Bei welchen Erkrankungen wird das Arzneimittel angewendet?

    • Das Präparat enthält den Wirkstoff Erlotinib. Es ist ein Arzneimittel, das zur Behandlung von Krebs eingesetzt wird, indem es die Aktivität eines Proteins, des sogenannten epidermalen Wachstumsfaktor-Rezeptors (EGFR), hemmt. Man weiß, dass dieses Protein am Wachstum und an der Streuung von Krebszellen beteiligt ist.
    • Das Präparat ist bei Erwachsenen indiziert. Dieses Arzneimittel kann Ihnen verschrieben werden, wenn Sie an nicht-kleinzelligem Lungenkrebs im fortgeschrittenen Stadium leiden. Es kann als initiale Behandlung verschrieben werden, wenn Sie bestimmte EGFR-Mutationen aufweisen. Es kann auch verschrieben werden, wenn Ihre Krankheit nach einer initialen Chemotherapie so gut wie unverändert geblieben ist oder wenn sich die Krankheit mit einer vorangegangenen Chemotherapie nicht stoppen ließ.
    • Dieses Arzneimittel kann Ihnen auch in Kombination mit einem anderen Arzneimittel namens Gemcitabin verschrieben werden, wenn Sie an Pankreaskrebs im metastasierten Stadium leiden.

Wie oft und in welcher Menge wird das Arzneimittel angewendet?
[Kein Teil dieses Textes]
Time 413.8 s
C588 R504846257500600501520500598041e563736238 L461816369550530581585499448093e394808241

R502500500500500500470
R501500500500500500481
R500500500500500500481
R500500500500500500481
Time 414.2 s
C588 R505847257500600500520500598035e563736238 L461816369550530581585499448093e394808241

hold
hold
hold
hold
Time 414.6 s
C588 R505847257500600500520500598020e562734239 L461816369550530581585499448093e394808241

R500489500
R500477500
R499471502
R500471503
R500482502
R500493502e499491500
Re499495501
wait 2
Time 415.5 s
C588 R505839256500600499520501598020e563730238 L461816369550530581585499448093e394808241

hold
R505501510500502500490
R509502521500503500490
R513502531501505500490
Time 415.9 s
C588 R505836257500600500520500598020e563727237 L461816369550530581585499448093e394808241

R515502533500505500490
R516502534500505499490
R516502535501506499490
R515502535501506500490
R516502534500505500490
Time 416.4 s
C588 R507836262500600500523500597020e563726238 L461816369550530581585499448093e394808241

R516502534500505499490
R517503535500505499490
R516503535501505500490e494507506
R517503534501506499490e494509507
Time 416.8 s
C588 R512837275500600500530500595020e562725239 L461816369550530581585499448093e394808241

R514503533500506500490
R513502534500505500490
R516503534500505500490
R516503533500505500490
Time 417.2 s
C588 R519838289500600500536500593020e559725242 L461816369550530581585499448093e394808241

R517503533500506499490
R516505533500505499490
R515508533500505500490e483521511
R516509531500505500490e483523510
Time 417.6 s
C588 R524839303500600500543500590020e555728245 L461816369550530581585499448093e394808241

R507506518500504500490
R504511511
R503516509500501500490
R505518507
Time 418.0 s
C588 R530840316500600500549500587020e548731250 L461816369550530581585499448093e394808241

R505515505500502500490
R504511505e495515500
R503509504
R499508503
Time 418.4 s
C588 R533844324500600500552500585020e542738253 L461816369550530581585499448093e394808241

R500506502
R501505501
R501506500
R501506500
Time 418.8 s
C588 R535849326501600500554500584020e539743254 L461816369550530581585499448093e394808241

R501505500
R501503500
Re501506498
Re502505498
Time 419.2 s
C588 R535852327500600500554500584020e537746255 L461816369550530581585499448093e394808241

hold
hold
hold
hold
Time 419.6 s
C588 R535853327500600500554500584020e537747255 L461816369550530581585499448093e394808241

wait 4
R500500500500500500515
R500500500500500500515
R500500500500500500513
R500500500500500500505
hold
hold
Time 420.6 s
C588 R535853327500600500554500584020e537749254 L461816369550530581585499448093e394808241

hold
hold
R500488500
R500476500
    • Nehmen Sie dieses Arzneimittel immer genau nach Absprache mit Ihrem Arzt ein. Fragen Sie bei Ihrem Arzt oder Apotheker nach, wenn Sie sich nicht sicher sind.
    • Die übliche Dosis ist eine Tablette zu 150 mg täglich, wenn Sie an nicht-kleinzelligem Lungenkrebs leiden.
    • Die übliche Dosis ist eine Tablette zu 100 mg täglich, wenn Sie an metastasiertem Pankreaskrebs leiden. Das Präparat wird in Kombination mit einer Behandlung mit Gemcitabin angewendet.
    • Ihr Arzt kann Ihre Dosis in Schritten von 50 mg anpassen. Für die verschiedenen Dosierungen sind Stärken von 25 mg, 100 mg oder 150 mg verfügbar.
    • Wenn Sie eine größere Menge eingenommen haben, als Sie sollten
      • Benachrichtigen Sie sofort Ihren Arzt oder Apotheker.
      • Es können stärkere Nebenwirkungen als sonst auftreten, und Ihr Arzt wird Ihre Behandlung möglicherweise unterbrechen.
    • Wenn Sie die Einnahme vergessen haben
      • Falls Sie vergessen haben, eine oder mehrere Dosen des Arzneimittels einzunehmen, benachrichtigen Sie so schnell wie möglich Ihren Arzt oder Apotheker.
      • Nehmen Sie nicht die doppelte Menge ein, wenn Sie die vorherige Einnahme vergessen haben.
    • Wenn Sie die Einnahme abbrechen
      • Es ist wichtig, dass Sie das Präparat täglich einnehmen und so lange, wie Ihr Arzt es Ihnen verordnet hat.
    • Wenn Sie weitere Fragen zur Anwendung des Arzneimittels haben, wenden Sie sich an Ihren Arzt oder Apotheker.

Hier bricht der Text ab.